Mais uma vez, é perceptível que a crítica trazida pelos legisladores - de uma litigância descompromissada - não tem qualquer relação com os indicadores de segurança jurídica. Esse abuso no direito de litigar pode trazer outras consequências, mas aparentemente não gera, propriamente, insegurança jurídica.

Por fim, como visto, é também indicador da calculabilidade a tempestividade, ou seja, a identificação e aplicação da consequência jurídica ao caso concreto, em um lapso temporal não muito longo, o que contribui para a não arbitrariedade. Talvez este seja o único indicador de segurança jurídica que esteja realmente presente nas justificativas para as alterações realizadas nos artigos aqui analisados.

Quando é apontado nos pareceres que a litigância descompromissada, ou, o abuso do direito de litigar, sobrecarrega a Justiça Trabalhista, como visto no item 4.1, os legisladores indicam que esse suposto problema contribui para a lentidão da prestação jurisdicional, gerando insegurança jurídica. Assim, com o intuito de aumentar a segurança jurídica, os legisladores impõem, como já ressaltado, a inclusão de riscos no ordenamento jurídico para desincentivar, pecuniariamente, o ajuizamento de ações.

Entretanto, ainda que a lentidão do Judiciário seja um indicador de falta de segurança jurídica, conforme apontado pelos legisladores, essa sobrecarga da Justiça não tem, necessariamente, relação com um demandar descompromissado, fruto de pedidos inconsistentes e irreais. Nesse sentido, os dados já apresentados do Relatório Geral da Justiça do Trabalho 2016 (BRASIL, 2017d, p. 219) demonstram um equilíbrio nas decisões desta Justiça Especializada: 28% das ações são julgadas procedentes em parte, 2% das ações são julgadas totalmente procedentes, 39% das ações são decididas através de conciliações, 8% são julgadas totalmente improcedente, 20% são arquivadas, extintas ou fruto de desistências, e os outros 3% são classificados como outras hipóteses.

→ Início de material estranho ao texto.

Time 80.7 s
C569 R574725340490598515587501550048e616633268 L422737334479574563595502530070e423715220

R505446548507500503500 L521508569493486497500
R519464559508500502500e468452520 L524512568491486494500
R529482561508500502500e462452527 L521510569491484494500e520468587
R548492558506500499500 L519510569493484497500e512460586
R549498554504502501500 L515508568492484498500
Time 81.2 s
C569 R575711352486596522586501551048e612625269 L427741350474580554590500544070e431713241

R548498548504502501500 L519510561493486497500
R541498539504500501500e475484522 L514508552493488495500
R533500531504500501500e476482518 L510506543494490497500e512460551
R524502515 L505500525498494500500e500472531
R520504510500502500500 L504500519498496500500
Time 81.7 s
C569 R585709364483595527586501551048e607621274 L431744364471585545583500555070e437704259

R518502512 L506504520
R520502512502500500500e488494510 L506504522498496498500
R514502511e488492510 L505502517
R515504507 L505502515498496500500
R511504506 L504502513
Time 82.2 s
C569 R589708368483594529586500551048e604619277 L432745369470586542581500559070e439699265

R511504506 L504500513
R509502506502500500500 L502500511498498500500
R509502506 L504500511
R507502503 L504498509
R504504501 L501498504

Nesse sentido, se levarmos em conta que apenas 8% das ações trabalhistas são julgadas totalmente improcedentes e que o maior número delas é decidido através de conciliações - possibilidade dificilmente escolhida por um empregador que está diante de uma demanda irreal -, a culpa da suposta sobrecarga da Justiça Trabalhista parece não ter como causa principal esse demandar descompromissado. Ou seja, a lentidão ocasionada pela sobrecarga na Justiça Trabalhista, a partir dos dados apresentados, não parece ter como causa principal o abuso no direito de litigar. Dessa forma, se a solução trazida pela lei inibisse apenas quem demanda de forma irresponsável - sendo, portanto, legítima para resolver o problema a que se propõe - talvez a alegada sobrecarga da Justiça do Trabalho permanecesse. Isso porque, como visto, os dados apresentados indicam um equilíbrio nas decisões judiciais, demonstrando que as ações ajuizadas, ainda que, supostamente, em grande número, têm algum fundamento.

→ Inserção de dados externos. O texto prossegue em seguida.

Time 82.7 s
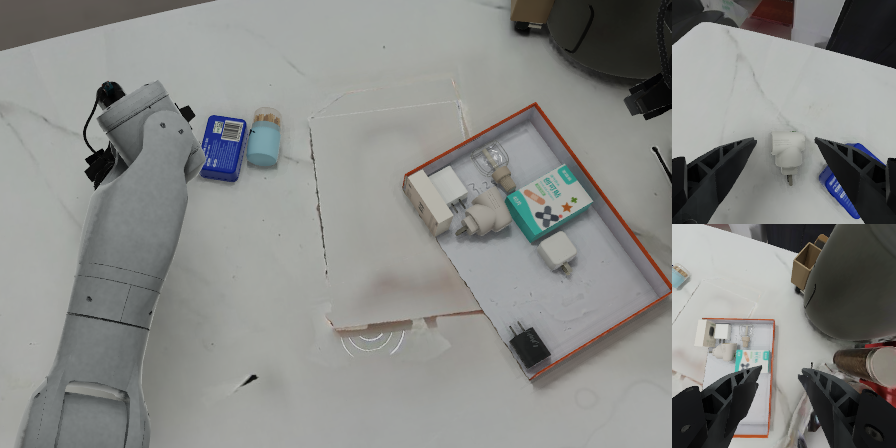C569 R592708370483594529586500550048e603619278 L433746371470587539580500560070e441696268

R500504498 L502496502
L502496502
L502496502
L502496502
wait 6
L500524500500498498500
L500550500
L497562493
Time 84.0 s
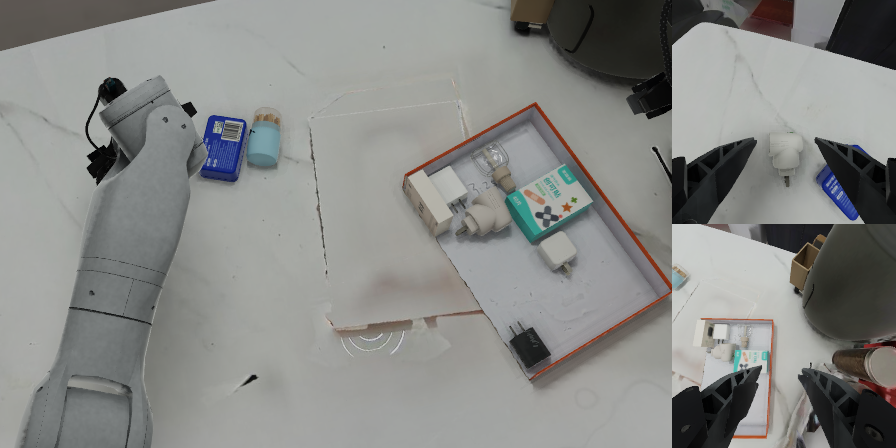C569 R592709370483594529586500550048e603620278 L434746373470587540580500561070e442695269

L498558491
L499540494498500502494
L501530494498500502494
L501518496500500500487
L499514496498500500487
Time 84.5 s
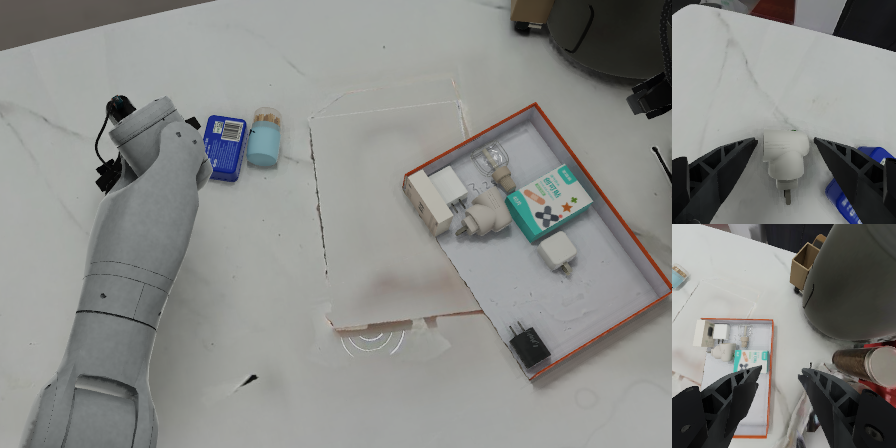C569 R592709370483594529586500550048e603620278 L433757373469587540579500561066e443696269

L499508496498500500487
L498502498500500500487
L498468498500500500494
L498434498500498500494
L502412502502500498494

Nesse sentido, a utilização de mecanismos, que simplesmente inibam a propositura de ações, demonstra uma preocupação legislativa em enfrentar apenas as consequências de um problema e não suas causas. Ainda, aqui também é

necessário apontar que a utilização do instituto da litigância de má-fé, próprio para sancionar quem procede de modo temerário, deduz pretensão ou defesa contra texto expresso de lei ou fato incontroverso, altera a verdade dos fatos, provoca incidente manifestamente infundado54, parece mais acertado no objetivo de

sancionar apenas aqueles que procedem dessa forma.

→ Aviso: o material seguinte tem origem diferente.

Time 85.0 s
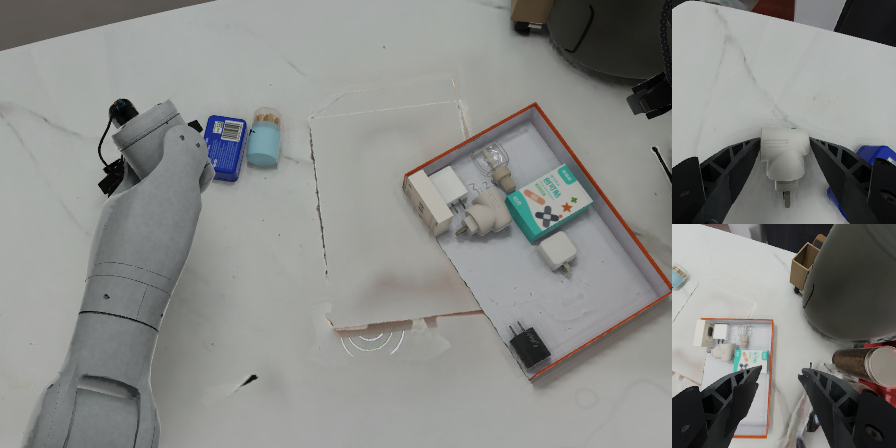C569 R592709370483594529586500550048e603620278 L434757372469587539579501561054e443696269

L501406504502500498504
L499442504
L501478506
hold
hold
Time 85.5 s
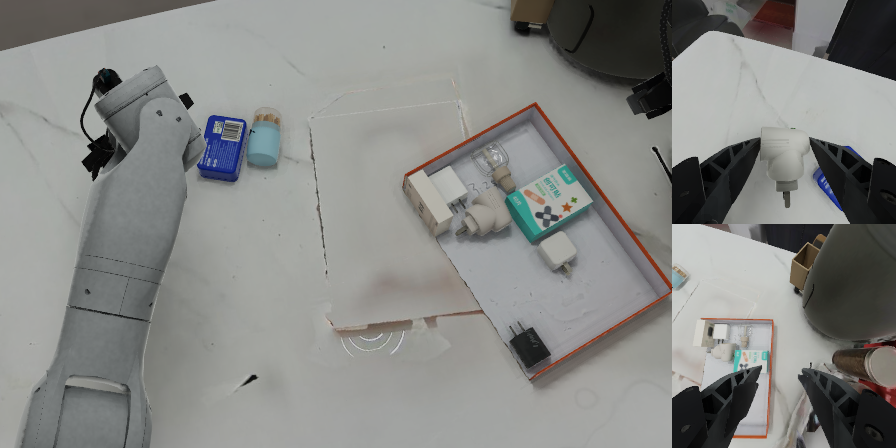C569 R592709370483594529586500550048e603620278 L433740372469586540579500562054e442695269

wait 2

Assim, ainda que no caso da tempestividade haja realmente um indicador de insegurança jurídica a justificar uma conduta Estatal para conformar a problemática, a própria relação entre o demandar descompromissado e a sobrecarga da Justiça Trabalhista parece frágil demais para uma medida que acaba, ao mesmo tempo em que supostamente contribui para a celeridade jurisdicional, restringindo o acesso à Justiça.